Antisuit Injunctions by Arbitral Tribunal and Recognition: Opinion of AG Wathelet


The Opinion of AG Wathelet on C-536/13, Gazprom, referred by the Lietuvos Aukšciausiasis Teismas, was delivered yesterday  and reads as follows:

(1)      Council Regulation (EC) No 44/2001 of 22 December 2000 on jurisdiction and the recognition and enforcement of judgments in civil and commercial matters must be interpreted as not requiring the court of a Member State to refuse to recognise and enforce an anti-suit injunction issued by an arbitral tribunal.

(2)      The fact that an arbitral award contains an anti-suit injunction, such as that at issue in the main proceedings, is not a sufficient ground for refusing to recognise and enforce it on the basis of Article V(2)(b) of the Convention on the Recognition and Enforcement of Foreign Arbitral Awards, signed in New York on 10 June 1958.

The whole document is accesible here.

(A personal bet: the ECJ will not take up the second point of the Opinion).

2 replies
  1. Andrew Dickinson says:

    If the Court reflects sufficiently, it should leave both elements of the opinion on the cutting room floor. For one, para 91 should set constitutional alarm bells ringing across the EU. The A-G also shows naivity in thinking that anti-suit injunctions leave the (indirectly) targeted court free to reach a conclusion on the validity etc of the arbitration agreement and (thereafter) on Brussels I jurisdiction. In this case, perhaps. In many other cases, the matter will be withdrawn from its arena by the (directly) targeted party. The principle of effectiveness is barely touched on. Finally (for now) how does Van Uden stand with the asserted broad character of the arbitration exception?

  2. Thomas Raphael says:

    It’s a most surprising opinion.

    I don’t think even the most enterprising member of the UK negotiating team for the Recast thought that Recital 12 would give a secure basis for reinstating the court anti-suit injunction in support of arbitration clauses. It is to say the least strongly arguable that even though if Recital 12 removes the other court’s decision on whether the arbitration clause is binding from the scope of the regulation, the court anti-suit injunction is still contrary to the principle of mutual trust because it interferes with the other court’s ultimate exercise of its regulation jurisdiction. That’s perhaps how West Tankers could have been decided without unnecessary side effects.
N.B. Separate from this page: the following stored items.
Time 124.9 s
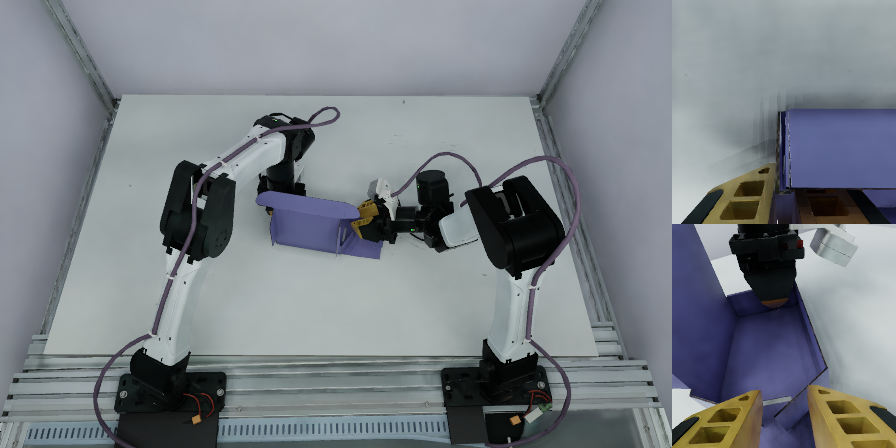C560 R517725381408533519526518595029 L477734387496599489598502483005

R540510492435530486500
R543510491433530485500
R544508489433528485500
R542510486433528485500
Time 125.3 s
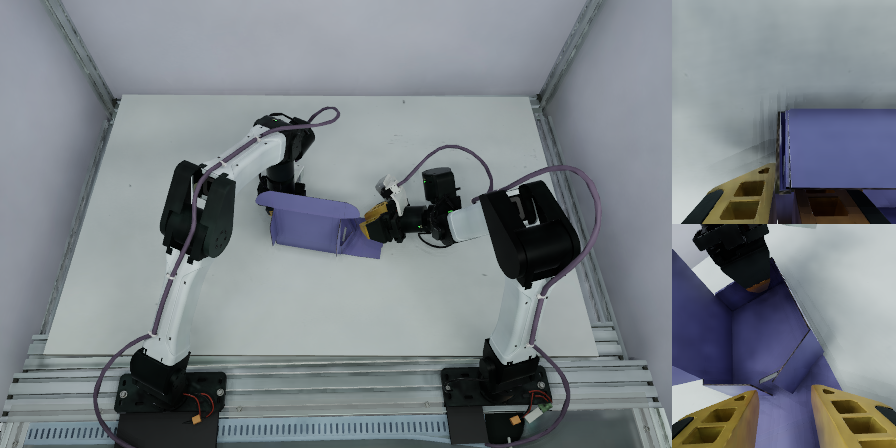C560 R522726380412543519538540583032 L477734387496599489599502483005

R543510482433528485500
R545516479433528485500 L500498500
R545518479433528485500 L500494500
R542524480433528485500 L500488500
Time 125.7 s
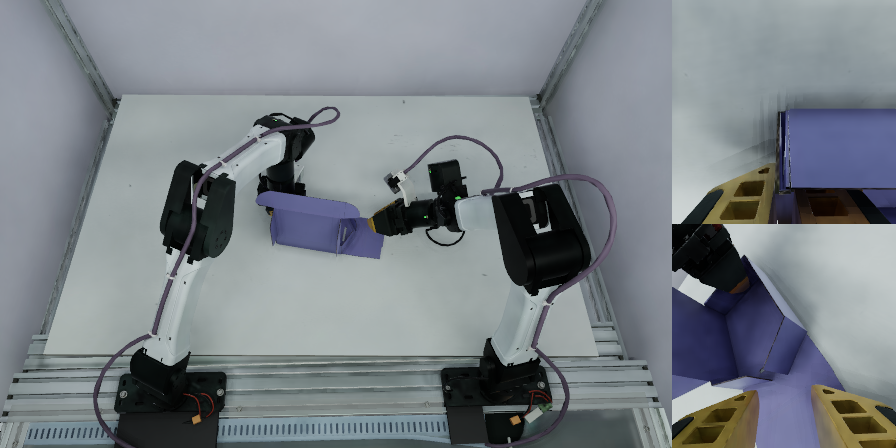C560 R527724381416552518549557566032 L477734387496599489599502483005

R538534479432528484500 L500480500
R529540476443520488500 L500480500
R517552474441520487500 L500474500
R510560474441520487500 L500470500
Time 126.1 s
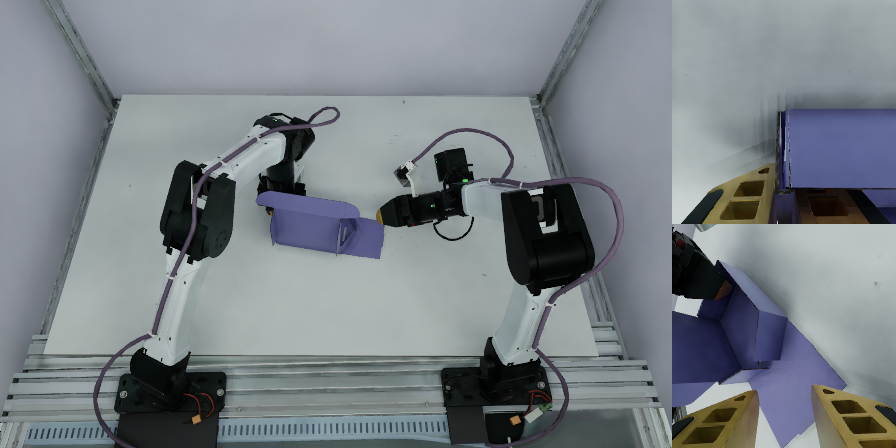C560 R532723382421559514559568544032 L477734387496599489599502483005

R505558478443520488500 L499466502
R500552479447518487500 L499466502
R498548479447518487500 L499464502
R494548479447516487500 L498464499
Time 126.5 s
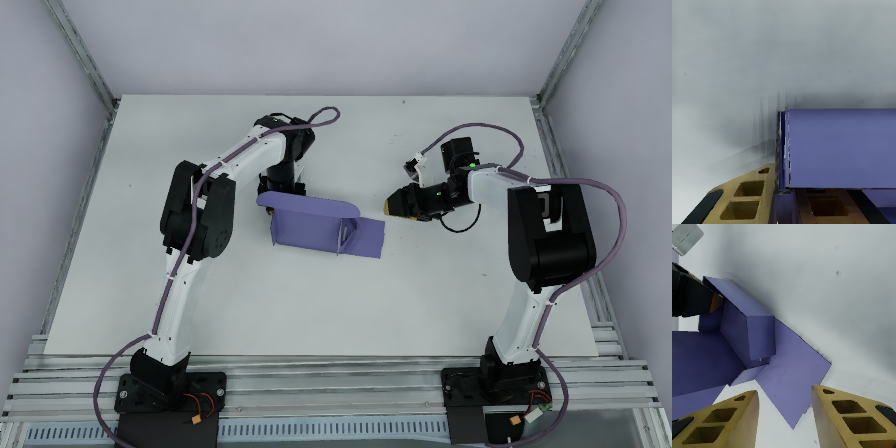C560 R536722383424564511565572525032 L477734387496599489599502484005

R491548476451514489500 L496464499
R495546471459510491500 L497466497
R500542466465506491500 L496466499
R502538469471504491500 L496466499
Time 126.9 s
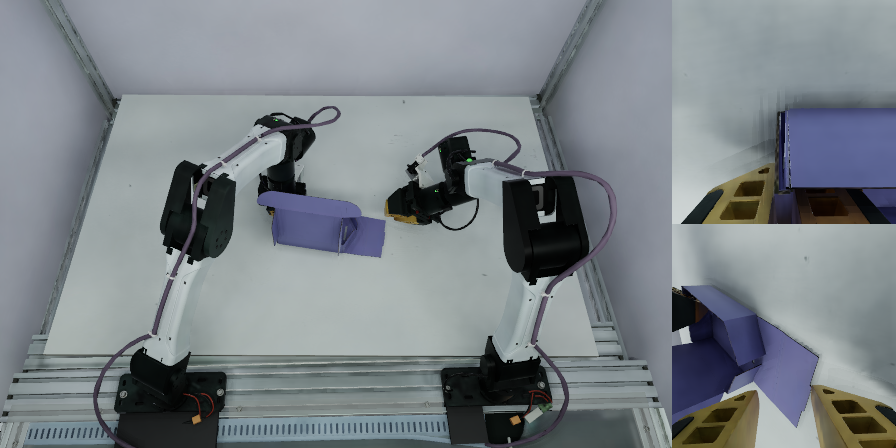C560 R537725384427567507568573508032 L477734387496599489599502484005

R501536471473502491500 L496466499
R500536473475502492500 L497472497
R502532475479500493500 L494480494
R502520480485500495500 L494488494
    It would be possible to preserve the anti-suit injunction granted by arbitrators on the much less radical basis that arbitrators are not subject to the principle of mutual trust.

    What’s more, why is all this necessary?
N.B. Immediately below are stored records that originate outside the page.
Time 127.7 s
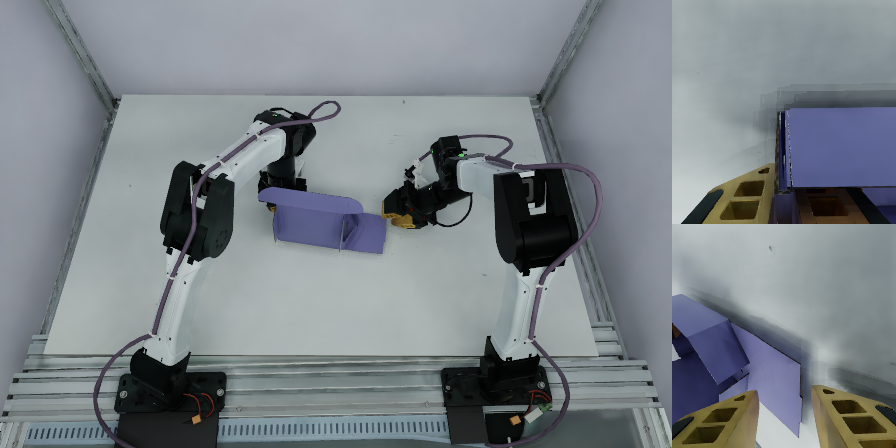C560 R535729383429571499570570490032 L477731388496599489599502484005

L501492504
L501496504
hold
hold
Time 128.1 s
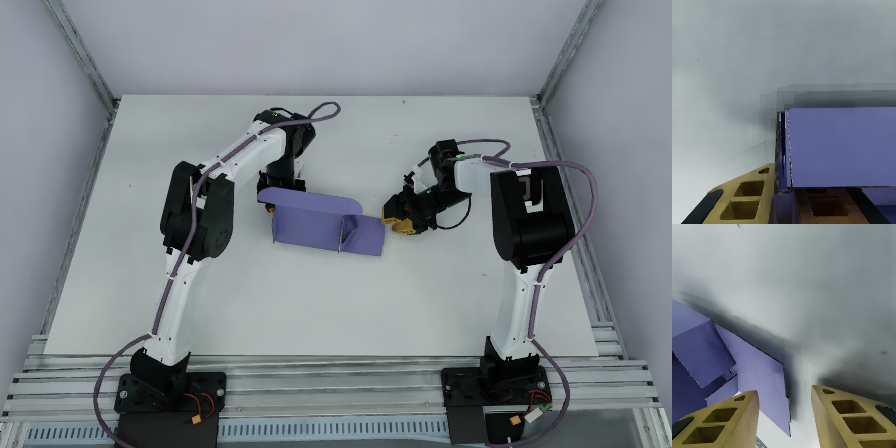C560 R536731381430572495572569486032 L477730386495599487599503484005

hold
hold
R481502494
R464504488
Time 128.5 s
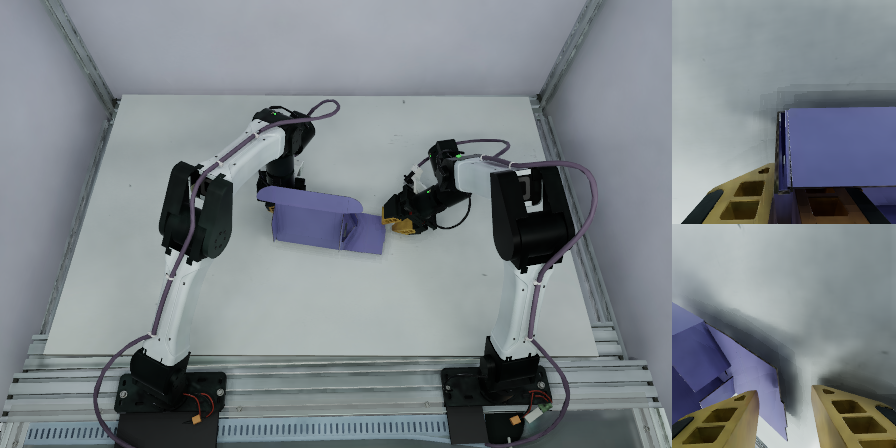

    It is difficult to see on what basis the AG thought the ECJ has locus to decide the interpretation of the New York Convention at all.

    As to the idea that the Brussels Regulation could prevent the enforcement of the award, surely the simple and direct answer is that the question of whether or not to enforce an arbitration award of any kind, including an “anti-suit award”, is a pure matter of national arbitration law applying the New York convention, and so the Brussels I regulation is simply irrelevant. The Brussels I Regulation doesn’t require national courts to enforce any arbitration awards and nor can it require them not to enforce arbitration awards – because the New York Convention takes precedence. The principle of effectiveness is not engaged because an anti-suit award doesn’t undermine a court’s Brussels I jurisdiction any more than the national court’s own direct enforcement of the arbitration clause would be.
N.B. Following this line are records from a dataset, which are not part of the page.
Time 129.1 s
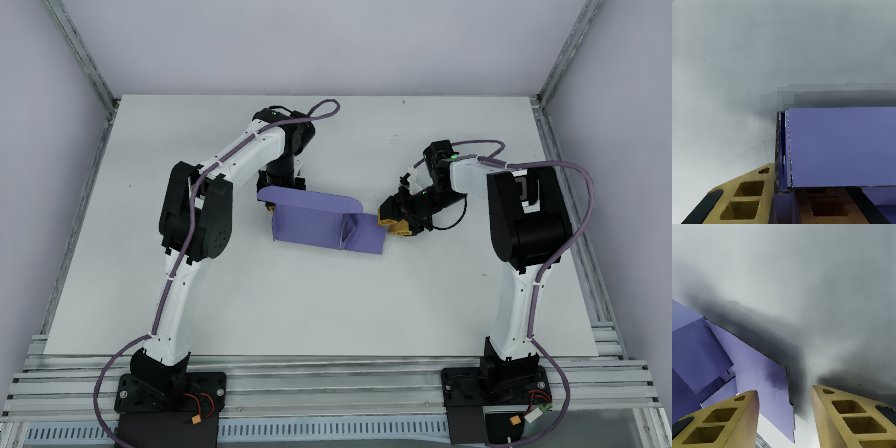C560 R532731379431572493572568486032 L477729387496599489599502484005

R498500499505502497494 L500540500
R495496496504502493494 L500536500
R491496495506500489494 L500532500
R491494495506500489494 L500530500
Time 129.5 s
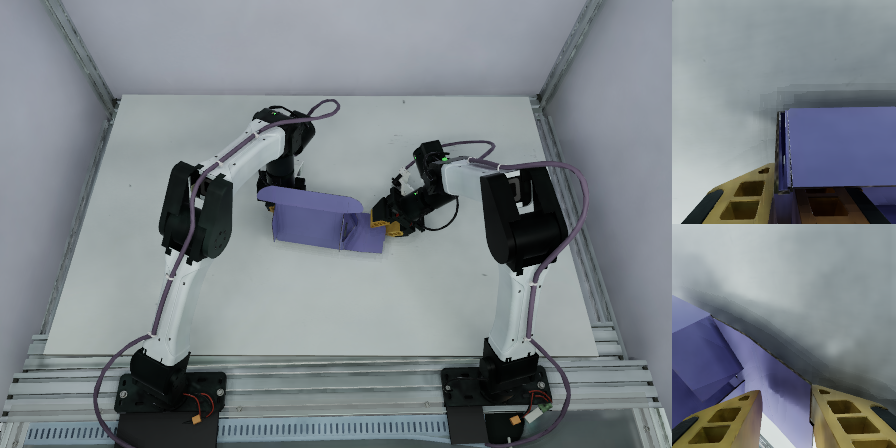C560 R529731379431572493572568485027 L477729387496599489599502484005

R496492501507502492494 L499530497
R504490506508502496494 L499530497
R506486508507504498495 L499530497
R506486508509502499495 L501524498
    So if the ECJ wants to refer to any provision of the Recast, it would seem to be sufficient to refer to Article 73.

    The pragmatic thrust of the opinion is very sensible in many respects (see the view that damages by arbitrators to enforce the arbitration clause are permissible at fn 87) but one has to have serious doubts that the ECJ will follow the reasoning. And it is rather charming that the pendulum has swung back so far in favour of sympathy for the anti-suit injunction.

    But the danger may be that, given the suspect guidance from the AG, that the ECJ may head off in the other direction.